At the time of the study, the ministry of health in the country where the study was conducted, hydroxychloroquine was used and recommended in the treatment of COVID-19. Nowadays, new developments are experienced every day in the diagnosis and treatment of COVID-19. Currently, hydroxychloroquine has been discontinued in our country in the treatment of COVID-19. Hydroxychloroquine is a drug that may affect cardiac mortality. Therefore, hydroxychloroquine may have an effect on mortality in the current study. Since the same drugs were given to all patient groups, we think that the effect of the study was not significant.

Conclusion

In our study, we used the CCI score, which indicated the comorbidity burden of the patient cumulatively, instead of the risk factors or concomitant diseases to be associated with mortality and intensive care needs in each patient separately.

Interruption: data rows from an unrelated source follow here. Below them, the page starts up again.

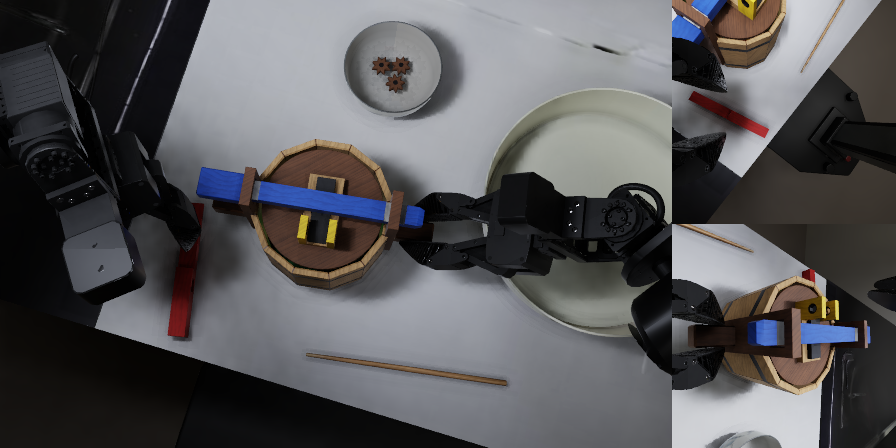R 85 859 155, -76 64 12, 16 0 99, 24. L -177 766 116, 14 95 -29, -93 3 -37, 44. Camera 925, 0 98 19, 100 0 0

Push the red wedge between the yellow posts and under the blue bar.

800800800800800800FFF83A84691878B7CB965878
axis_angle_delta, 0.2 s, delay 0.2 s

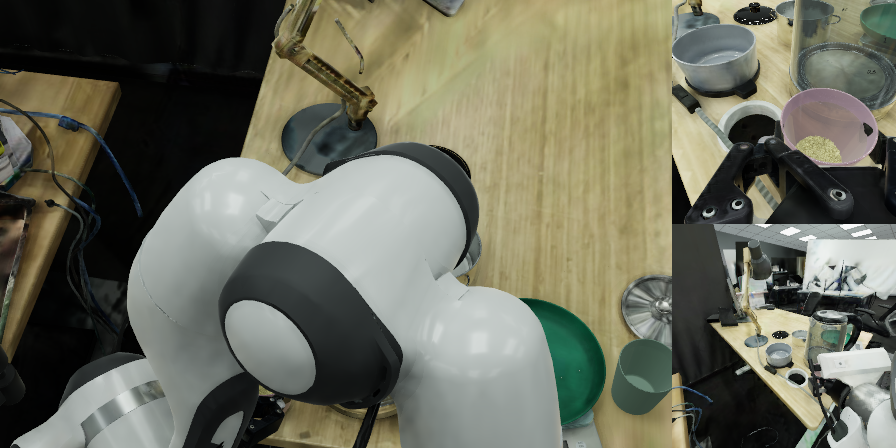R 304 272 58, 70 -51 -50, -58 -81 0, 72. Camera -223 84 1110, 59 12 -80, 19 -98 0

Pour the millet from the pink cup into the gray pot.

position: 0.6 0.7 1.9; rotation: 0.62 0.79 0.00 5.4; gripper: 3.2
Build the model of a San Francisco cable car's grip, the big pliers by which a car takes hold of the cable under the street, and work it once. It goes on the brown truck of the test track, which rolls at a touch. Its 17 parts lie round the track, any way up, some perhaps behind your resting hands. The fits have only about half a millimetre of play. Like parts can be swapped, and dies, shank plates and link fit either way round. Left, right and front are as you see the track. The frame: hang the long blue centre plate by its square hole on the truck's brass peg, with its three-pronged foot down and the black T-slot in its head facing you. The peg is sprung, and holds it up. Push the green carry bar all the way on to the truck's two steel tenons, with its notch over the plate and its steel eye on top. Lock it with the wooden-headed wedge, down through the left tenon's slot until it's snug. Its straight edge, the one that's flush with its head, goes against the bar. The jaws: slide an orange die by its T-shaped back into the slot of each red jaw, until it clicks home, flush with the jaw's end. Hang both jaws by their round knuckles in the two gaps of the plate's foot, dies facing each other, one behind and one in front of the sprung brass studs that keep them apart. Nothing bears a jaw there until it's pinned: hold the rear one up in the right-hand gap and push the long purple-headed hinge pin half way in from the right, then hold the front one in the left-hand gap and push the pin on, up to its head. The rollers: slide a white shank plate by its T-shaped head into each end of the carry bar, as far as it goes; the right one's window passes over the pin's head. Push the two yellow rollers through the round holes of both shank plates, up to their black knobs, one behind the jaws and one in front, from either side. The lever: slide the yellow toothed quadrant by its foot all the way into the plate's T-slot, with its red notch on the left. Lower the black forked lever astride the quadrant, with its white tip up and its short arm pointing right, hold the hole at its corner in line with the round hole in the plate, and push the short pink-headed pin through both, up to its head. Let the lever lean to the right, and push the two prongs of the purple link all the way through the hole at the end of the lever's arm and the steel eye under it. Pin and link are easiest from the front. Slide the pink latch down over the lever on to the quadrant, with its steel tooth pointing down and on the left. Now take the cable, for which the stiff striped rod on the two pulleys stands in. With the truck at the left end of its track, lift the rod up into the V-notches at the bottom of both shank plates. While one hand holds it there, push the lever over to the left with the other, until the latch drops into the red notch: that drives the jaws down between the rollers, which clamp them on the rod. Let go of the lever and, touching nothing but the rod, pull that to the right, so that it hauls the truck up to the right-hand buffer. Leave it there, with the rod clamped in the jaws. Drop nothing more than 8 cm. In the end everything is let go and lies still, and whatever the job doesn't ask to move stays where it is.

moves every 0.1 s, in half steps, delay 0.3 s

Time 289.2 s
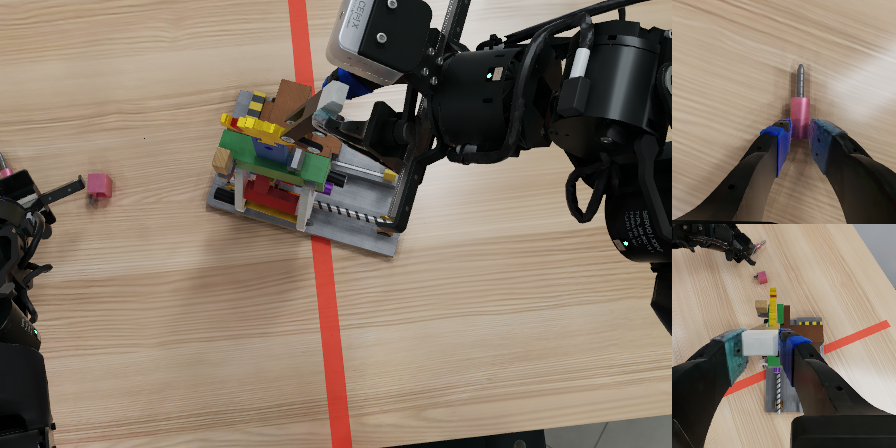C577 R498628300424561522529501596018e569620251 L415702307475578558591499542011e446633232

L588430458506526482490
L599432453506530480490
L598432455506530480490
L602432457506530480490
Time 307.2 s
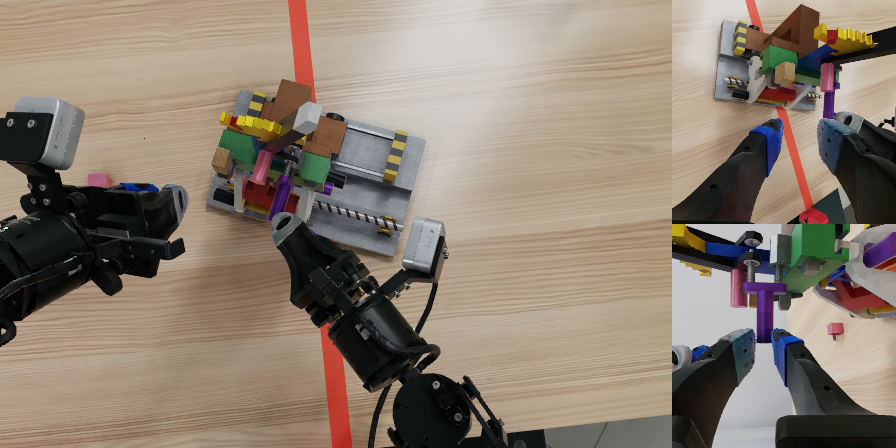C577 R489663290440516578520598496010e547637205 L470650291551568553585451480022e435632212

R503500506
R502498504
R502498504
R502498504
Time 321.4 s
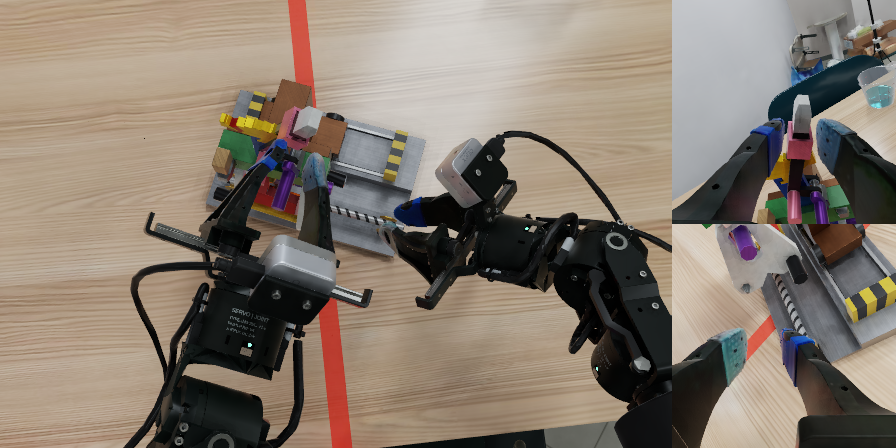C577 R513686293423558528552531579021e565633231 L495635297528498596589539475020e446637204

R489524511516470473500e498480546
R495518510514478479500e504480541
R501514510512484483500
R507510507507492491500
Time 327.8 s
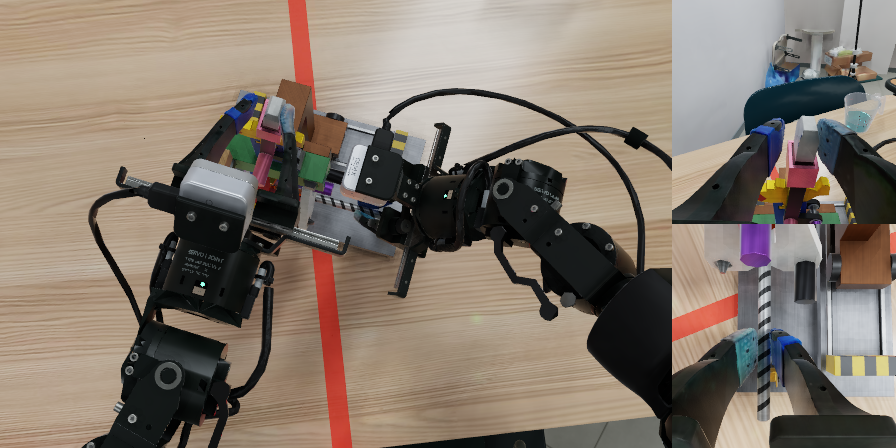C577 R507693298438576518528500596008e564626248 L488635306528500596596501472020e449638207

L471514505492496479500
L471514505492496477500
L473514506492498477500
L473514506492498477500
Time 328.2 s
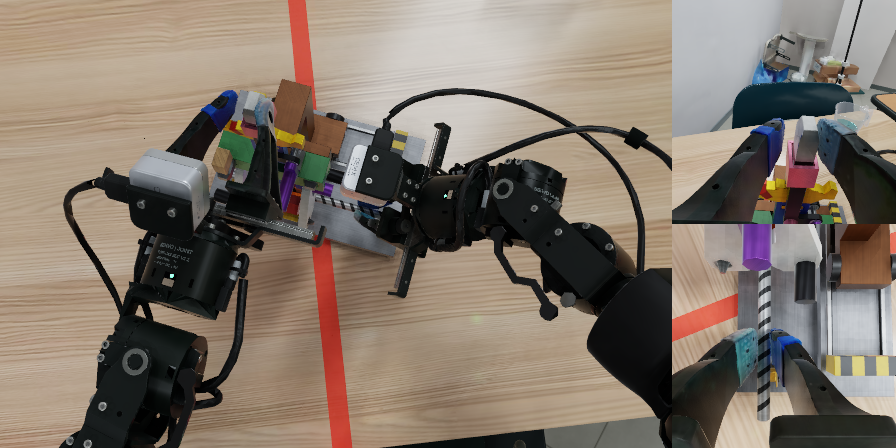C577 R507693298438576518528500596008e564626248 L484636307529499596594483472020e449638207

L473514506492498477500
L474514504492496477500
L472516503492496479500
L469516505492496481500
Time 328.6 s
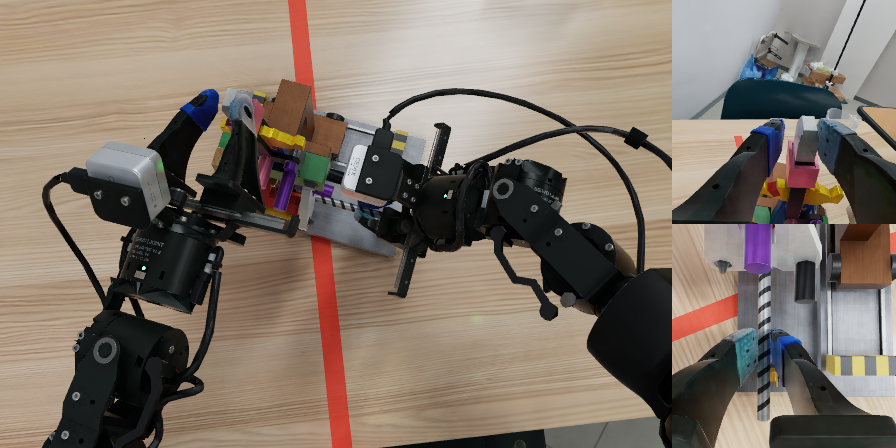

The score, which could easily be obtained at the time of admission, could be associated with the prognosis of COVID-19 patients. Those with a CCI score of greater than 5.5 could be more associated with negative endpoints and mortality. Certainly, respiratory status and hemodynamics of patients at the time of admission or follow-up would be important regarding the need for intensive care. In addition to these, we believe that a multidisciplinary approach besides medical treatment and respiratory support applied to individuals with a higher comorbidity burden could be more rational in these patients.